We aren’t necessarily smarter than these chaps, but at least we don’t have to rely on the supernatural to explain stuff we don’t get. God, Yahweh, Allah, Ganeesh, the Flying Spaghetti Monster, whatever: They have their place, and served their purpose in explaining the unexplainable in certain historical contexts.
But now, as we careen madly further into the 21st century, we have the capacity to at least attempt to explain phenomena, based on what we have observed, and extrapolating from those observations what the universal mechanisms are that govern such processes. Some phenomena have not been fully explained to the satisfaction of all members of a particular field, like Astrophysics, simply because it’s difficult to verify some of the suppositions. Others, however, based on an overwhelming body of evidence that cannot be manipulated or misinterpreted, are considered facts: gravity and evolution being the two that come to mind.
There are no gaps in the fossil record. Fact.
There is no evidence for a Biblical deluge. Fact. (corollary: just because other cultures share a similar ‘flood myth’ does not mean it happened – it just means that Man has recognized the importance of Water to our origins and have incorporated it into mythology)

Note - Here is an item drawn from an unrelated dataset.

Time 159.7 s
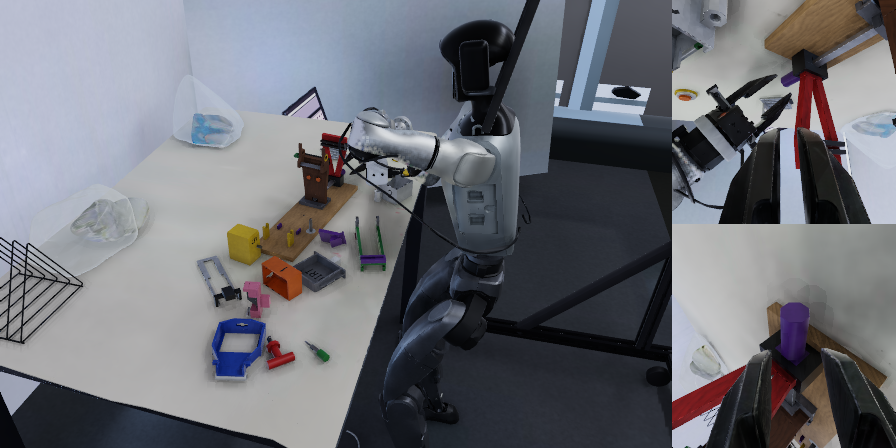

Religion is not, nor shall it ever be, the source of rational explanations of any sort. It does not explain the origins of humanity, nor does it explain human behaviour, human sexuality, biological reproduction, the sources of crime, geography, geology, politics, death, life or why I never get what I want for Xmas. Science has not failed humanity, it has brought us war, pain, suffering, joy, relief, cures for old diseases, confusion, despair, inspiration, confidence and knowledge. Of all the routes to knowledge, it is the most reliable.
That these men still practice their professions (mechanical engineering and thermodynamics) means that they are simultaneously accepting and rejecting the scientific method. You can’t decry science’s ability to explain some things while having complete confidence in it for others – that is patently hypocritical. If you reject some of science, you reject all of it. Disagreeing with certain aspects of scientific theory, or questioning specific methods are part of science – it would not grow without the exchange of ideas this engenders – but denying that it has any merit at all to examine biological processes invalidates the scientific method for all areas of science.
Scientists can be religious, I know this. But, true scientists still accept the power of the scientific method, while keeping their faith separate. In fact, religion serves as a useful ‘moral compass’ to scientists whose work may lead to harm.
Trying to invoke the supernatural to explain natural processes that are explained thoroughly by science is cheap showmanship. To attempt to paste a moral template over Evolution, to make it look evil or misguided is wrong. Science doesn’t decide right and wrong in a moral sense, humans do. Humans impose values of right and wrong over the products of science, but it is impossible to do so with the method as a whole. X happens because of Y, and if we don’t know Y yet, it’s not because we aren’t looking, and it’s not because a supernatural entity caused it to happen.
Evolution continued without regard to what people might think of it in a million years. Evolution continues, and changes humanity as we zoom toward the future, all the while arguing about who or what started the engine.
Thank you, Matt Groening, Lisa Simpson, and Carl Sagan.